Joe Schwarcz, aka Dr. Joe, director of McGill University's Office for Science and Society, says understanding how science works will help us recognize quackery. Schwarcz, director of McGill University's Office for Science and Society, is a tireless author, speaker and educator. "We have the mandate of separating sense from nonsense in science, and we try to demystify it and foster critical thinking and look at scientific issues in the news," he told CBC news.
As a long-time magician, Schwarcz knows a lot about mystification. His latest book, a mix of things useful, important and sometimes just cool to know, is Brain Fuel: 199 Mind-expanding Inquiries into the Science of Everyday Life.
Do lima beans cure cancer? Might some fish play a role in diabetes? Can chewing gum boost your bust? And should you worry about bisphenol A?
Does it really matter what people believe or worry about? That's where we started.
The following are edited excerpts from an interview with CBC News:
JS: What I'm really trying to achieve is that when people worry, they worry about things that are worth worrying about, but they don't squander their worries, because that in itself is dangerous. And that whatever information that they use that determines what is worth worrying about or not is science-based and is not hearsay.
Why does it seem to be human nature to believe what just anyone tells us?
JS: I think it's because people want simple answers to complex problems. And very often the wrong or questionable answers are simple, whereas the scientific answers, especially in the health area, are much more complicated. It is much easier to think that if you have some health issue, drinking goji juice is going to solve it, than that there is no specific solution and that there are all kinds of different things that you have to do in order to have benefits. People want the magic bullet. They want simple solutions, and the scientific world just doesn't work like that.
And often that simple solution involves money.
JS: Yes. And you know what else we want? We want scapegoats. We want something to blame. We want to know that if something has happened, it's not our fault. It is someone else's fault…
Someone deliberately misled us about bisphenol A leaching out of plastic. Someone is trying to hide the danger of shower curtains. And there is some kind of unholy alliance between scientists, physicians and Big Pharma to hide natural therapies that would cure everything. Why? So they can sell us their expensive but ineffective prescription drugs. Unfortunately, this is a view that I see increasingly today. When you see that a book like Kevin Trudeau's — are you familiar with that cretin?
No.
'Some of the things in there are so absurd, I even hesitate to mention it. Things like, it says animals in the wild never get sick.'—Joe Schwarcz
JS: Kevin Trudeau is the king of infomercials… He has been in jail for credit card fraud. He is the only person ever in the United States who has been banned from making infomercials because the Federal Trade Commission has been after him. However, he is a very clever quack, and now he has an infomercial where he is hyping this book that he has written, which is What 'They' Don't Want You to Know About, the "they" of course being the scientific establishment because we, of course, are trying to hide all of these magical natural remedies. And because of freedom of speech, he can say anything he wants in an infomercial when it's talking about a book. …
And he has been making millions, raking it in. It has been on the New York Times bestseller list and it is one of the most outrageous books that has ever been written.
'If you can believe that nonsense, it means you're not thinking scientifically. You're not following the scientific method, you're not thinking logically, and then you can also believe other bits of nonsense.' —Joe Schwarcz
Some of the things in there are so absurd, I even hesitate to mention it. Things like, it says animals in the wild never get sick. And people just lap it up because we want scapegoats. We want to be told if we are sick, it is someone's fault. The world doesn't work like that.
Can you give me a couple of examples of things that worry you about public beliefs? If people want to go and have their ears candled, it's not the end of the world, but some of the things can be dangerous.
JS: Well, if people want to have their ear candled … it isn't a tragedy, because it's not invasive, although as I've said there have been cases of injuries. But it does invade your mind because if you can believe that nonsense, it means you're not thinking scientifically. You're not following the scientific method, you're not thinking logically, and then you can also believe other bits of nonsense.
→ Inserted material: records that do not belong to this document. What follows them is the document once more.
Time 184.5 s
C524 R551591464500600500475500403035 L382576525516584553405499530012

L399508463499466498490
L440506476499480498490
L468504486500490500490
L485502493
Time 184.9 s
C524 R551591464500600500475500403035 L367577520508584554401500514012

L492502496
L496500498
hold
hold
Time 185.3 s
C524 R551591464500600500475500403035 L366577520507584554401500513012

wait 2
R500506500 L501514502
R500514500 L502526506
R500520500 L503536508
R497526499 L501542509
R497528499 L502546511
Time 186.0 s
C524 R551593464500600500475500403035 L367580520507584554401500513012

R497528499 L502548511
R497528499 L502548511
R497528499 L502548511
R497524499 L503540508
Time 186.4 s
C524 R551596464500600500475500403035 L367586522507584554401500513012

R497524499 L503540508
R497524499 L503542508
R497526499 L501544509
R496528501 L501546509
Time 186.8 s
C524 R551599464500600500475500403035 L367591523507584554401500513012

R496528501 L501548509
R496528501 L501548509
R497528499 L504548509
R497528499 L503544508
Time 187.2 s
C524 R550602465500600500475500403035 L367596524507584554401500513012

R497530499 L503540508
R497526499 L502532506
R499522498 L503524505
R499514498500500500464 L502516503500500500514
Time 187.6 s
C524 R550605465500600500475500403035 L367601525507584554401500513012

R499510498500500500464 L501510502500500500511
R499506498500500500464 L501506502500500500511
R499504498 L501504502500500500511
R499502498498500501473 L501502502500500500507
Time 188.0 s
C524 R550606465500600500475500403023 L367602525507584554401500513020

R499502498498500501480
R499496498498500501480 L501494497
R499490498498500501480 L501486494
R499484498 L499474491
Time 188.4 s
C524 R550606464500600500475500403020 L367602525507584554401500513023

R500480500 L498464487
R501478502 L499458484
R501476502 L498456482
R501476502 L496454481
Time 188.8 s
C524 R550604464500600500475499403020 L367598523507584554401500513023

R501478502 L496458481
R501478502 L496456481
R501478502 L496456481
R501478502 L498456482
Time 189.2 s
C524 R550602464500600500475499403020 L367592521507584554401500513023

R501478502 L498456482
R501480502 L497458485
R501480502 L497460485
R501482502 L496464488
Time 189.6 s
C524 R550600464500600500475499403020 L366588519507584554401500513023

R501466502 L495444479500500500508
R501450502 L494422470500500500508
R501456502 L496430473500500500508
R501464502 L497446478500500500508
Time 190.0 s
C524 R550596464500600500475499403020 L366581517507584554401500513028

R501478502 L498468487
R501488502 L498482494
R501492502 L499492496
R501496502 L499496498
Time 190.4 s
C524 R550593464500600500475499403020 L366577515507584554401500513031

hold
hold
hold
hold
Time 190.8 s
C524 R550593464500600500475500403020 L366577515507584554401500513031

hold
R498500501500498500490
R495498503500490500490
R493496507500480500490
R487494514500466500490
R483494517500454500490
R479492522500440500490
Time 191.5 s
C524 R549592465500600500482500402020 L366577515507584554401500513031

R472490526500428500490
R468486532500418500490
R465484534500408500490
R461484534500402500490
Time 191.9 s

'To think that someone is going to be one breath away from the U.S. presidency who wants to teach creationism in school, to me, is an absolutely frightening thought.'—Joe Schwarcz
That in itself may not be dangerous, but then something else comes up, where a false belief may be very wrong, such as vaccination, the belief that vaccines are harmful … promoted by the same sorts of people who promote things like ear candling. These are your naturopaths, your chiropractors, your iridologists and assorted quacks. And there, we are talking about something that is very dangerous: the avoidance of vaccines.
What role do ghost movies and the second-sight TV shows and so on play?
JS: Oh, don't get me started on that! Because of my background in magic, I am particularly irritated by that, as are all honest magicians. Because so many of the effects that the fake psychics — and that's an oxymoron, fake psychics — use to convince people that they can talk to the dead — and I'm not talking about TV shows, I am talking about in the real world, that is where they are really scary — they use magic tricks to convince people that they have supernatural powers….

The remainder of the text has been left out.